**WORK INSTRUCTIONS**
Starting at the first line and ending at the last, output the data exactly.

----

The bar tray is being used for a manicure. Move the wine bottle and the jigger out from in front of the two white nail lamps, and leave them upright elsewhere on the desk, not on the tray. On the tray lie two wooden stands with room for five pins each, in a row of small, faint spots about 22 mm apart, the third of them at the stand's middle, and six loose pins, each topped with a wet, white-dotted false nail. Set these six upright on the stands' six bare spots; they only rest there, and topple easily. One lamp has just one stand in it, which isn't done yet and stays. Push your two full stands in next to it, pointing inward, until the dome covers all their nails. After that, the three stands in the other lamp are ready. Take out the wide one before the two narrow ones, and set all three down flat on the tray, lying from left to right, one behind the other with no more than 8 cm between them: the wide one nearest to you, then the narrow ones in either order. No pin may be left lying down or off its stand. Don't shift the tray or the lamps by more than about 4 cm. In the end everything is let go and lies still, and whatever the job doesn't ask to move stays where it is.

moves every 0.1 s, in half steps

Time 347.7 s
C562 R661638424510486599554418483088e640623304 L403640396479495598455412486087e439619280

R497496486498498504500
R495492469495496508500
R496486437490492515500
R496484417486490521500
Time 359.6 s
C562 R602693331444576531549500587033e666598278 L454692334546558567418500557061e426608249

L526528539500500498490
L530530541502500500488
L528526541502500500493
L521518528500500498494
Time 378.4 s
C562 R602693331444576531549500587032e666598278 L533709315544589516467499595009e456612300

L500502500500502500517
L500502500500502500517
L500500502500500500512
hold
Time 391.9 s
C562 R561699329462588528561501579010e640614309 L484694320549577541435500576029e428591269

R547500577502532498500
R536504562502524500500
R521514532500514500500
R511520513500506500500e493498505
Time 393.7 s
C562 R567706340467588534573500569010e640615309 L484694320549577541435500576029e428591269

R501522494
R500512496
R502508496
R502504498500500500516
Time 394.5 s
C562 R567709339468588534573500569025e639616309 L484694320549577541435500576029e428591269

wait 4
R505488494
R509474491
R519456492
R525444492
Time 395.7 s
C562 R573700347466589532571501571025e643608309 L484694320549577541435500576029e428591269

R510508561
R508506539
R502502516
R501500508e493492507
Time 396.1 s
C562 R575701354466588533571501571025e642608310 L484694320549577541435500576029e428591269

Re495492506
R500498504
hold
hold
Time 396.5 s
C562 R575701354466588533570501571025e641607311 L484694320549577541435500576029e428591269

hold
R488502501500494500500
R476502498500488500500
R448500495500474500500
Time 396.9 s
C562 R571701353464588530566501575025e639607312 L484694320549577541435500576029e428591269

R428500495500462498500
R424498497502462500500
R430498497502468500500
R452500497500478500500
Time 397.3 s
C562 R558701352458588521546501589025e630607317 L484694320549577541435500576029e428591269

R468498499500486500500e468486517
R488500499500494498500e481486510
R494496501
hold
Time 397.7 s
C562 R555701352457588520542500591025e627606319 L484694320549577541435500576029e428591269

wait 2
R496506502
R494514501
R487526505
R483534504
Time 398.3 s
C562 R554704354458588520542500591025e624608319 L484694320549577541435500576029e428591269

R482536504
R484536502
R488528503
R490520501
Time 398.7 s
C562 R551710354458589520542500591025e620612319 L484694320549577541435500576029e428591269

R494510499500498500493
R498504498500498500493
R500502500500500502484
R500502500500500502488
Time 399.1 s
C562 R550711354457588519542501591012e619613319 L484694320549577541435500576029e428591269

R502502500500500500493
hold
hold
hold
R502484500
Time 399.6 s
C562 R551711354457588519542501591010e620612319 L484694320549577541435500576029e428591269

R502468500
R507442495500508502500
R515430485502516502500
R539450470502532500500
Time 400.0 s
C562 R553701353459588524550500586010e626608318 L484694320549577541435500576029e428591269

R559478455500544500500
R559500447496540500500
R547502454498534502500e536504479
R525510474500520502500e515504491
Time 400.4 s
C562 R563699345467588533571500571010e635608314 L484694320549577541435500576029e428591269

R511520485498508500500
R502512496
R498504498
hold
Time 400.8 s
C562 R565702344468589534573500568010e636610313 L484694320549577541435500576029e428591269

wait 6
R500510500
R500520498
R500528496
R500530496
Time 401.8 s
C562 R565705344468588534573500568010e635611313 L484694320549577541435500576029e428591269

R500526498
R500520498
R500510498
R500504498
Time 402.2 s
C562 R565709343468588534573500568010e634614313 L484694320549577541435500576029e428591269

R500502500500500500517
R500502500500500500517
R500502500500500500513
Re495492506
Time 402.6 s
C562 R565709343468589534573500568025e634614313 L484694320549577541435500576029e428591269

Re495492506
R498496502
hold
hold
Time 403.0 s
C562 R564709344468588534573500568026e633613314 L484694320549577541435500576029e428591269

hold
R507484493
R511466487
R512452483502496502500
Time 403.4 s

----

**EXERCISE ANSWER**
The bar tray is being used for a manicure. Move the wine bottle and the jigger out from in front of the two white nail lamps, and leave them upright elsewhere on the desk, not on the tray. On the tray lie two wooden stands with room for five pins each, in a row of small, faint spots about 22 mm apart, the third of them at the stand's middle, and six loose pins, each topped with a wet, white-dotted false nail. Set these six upright on the stands' six bare spots; they only rest there, and topple easily. One lamp has just one stand in it, which isn't done yet and stays. Push your two full stands in next to it, pointing inward, until the dome covers all their nails. After that, the three stands in the other lamp are ready. Take out the wide one before the two narrow ones, and set all three down flat on the tray, lying from left to right, one behind the other with no more than 8 cm between them: the wide one nearest to you, then the narrow ones in either order. No pin may be left lying down or off its stand. Don't shift the tray or the lamps by more than about 4 cm. In the end everything is let go and lies still, and whatever the job doesn't ask to move stays where it is.

moves every 0.1 s, in half steps

Time 347.7 s
C562 R661638424510486599554418483088e640623304 L403640396479495598455412486087e439619280

R497496486498498504500
R495492469495496508500
R496486437490492515500
R496484417486490521500
Time 359.6 s
C562 R602693331444576531549500587033e666598278 L454692334546558567418500557061e426608249

L526528539500500498490
L530530541502500500488
L528526541502500500493
L521518528500500498494
Time 378.4 s
C562 R602693331444576531549500587032e666598278 L533709315544589516467499595009e456612300

L500502500500502500517
L500502500500502500517
L500500502500500500512
hold
Time 391.9 s
C562 R561699329462588528561501579010e640614309 L484694320549577541435500576029e428591269

R547500577502532498500
R536504562502524500500
R521514532500514500500
R511520513500506500500e493498505
Time 393.7 s
C562 R567706340467588534573500569010e640615309 L484694320549577541435500576029e428591269

R501522494
R500512496
R502508496
R502504498500500500516
Time 394.5 s
C562 R567709339468588534573500569025e639616309 L484694320549577541435500576029e428591269

wait 4
R505488494
R509474491
R519456492
R525444492
Time 395.7 s
C562 R573700347466589532571501571025e643608309 L484694320549577541435500576029e428591269

R510508561
R508506539
R502502516
R501500508e493492507
Time 396.1 s
C562 R575701354466588533571501571025e642608310 L484694320549577541435500576029e428591269

Re495492506
R500498504
hold
hold
Time 396.5 s
C562 R575701354466588533570501571025e641607311 L484694320549577541435500576029e428591269

hold
R488502501500494500500
R476502498500488500500
R448500495500474500500
Time 396.9 s
C562 R571701353464588530566501575025e639607312 L484694320549577541435500576029e428591269

R428500495500462498500
R424498497502462500500
R430498497502468500500
R452500497500478500500
Time 397.3 s
C562 R558701352458588521546501589025e630607317 L484694320549577541435500576029e428591269

R468498499500486500500e468486517
R488500499500494498500e481486510
R494496501
hold
Time 397.7 s
C562 R555701352457588520542500591025e627606319 L484694320549577541435500576029e428591269

wait 2
R496506502
R494514501
R487526505
R483534504
Time 398.3 s
C562 R554704354458588520542500591025e624608319 L484694320549577541435500576029e428591269

R482536504
R484536502
R488528503
R490520501
Time 398.7 s
C562 R551710354458589520542500591025e620612319 L484694320549577541435500576029e428591269

R494510499500498500493
R498504498500498500493
R500502500500500502484
R500502500500500502488
Time 399.1 s
C562 R550711354457588519542501591012e619613319 L484694320549577541435500576029e428591269

R502502500500500500493
hold
hold
hold
R502484500
Time 399.6 s
C562 R551711354457588519542501591010e620612319 L484694320549577541435500576029e428591269

R502468500
R507442495500508502500
R515430485502516502500
R539450470502532500500
Time 400.0 s
C562 R553701353459588524550500586010e626608318 L484694320549577541435500576029e428591269

R559478455500544500500
R559500447496540500500
R547502454498534502500e536504479
R525510474500520502500e515504491
Time 400.4 s
C562 R563699345467588533571500571010e635608314 L484694320549577541435500576029e428591269

R511520485498508500500
R502512496
R498504498
hold
Time 400.8 s
C562 R565702344468589534573500568010e636610313 L484694320549577541435500576029e428591269

wait 6
R500510500
R500520498
R500528496
R500530496
Time 401.8 s
C562 R565705344468588534573500568010e635611313 L484694320549577541435500576029e428591269

R500526498
R500520498
R500510498
R500504498
Time 402.2 s
C562 R565709343468588534573500568010e634614313 L484694320549577541435500576029e428591269

R500502500500500500517
R500502500500500500517
R500502500500500500513
Re495492506
Time 402.6 s
C562 R565709343468589534573500568025e634614313 L484694320549577541435500576029e428591269

Re495492506
R498496502
hold
hold
Time 403.0 s
C562 R564709344468588534573500568026e633613314 L484694320549577541435500576029e428591269

hold
R507484493
R511466487
R512452483502496502500
Time 403.4 s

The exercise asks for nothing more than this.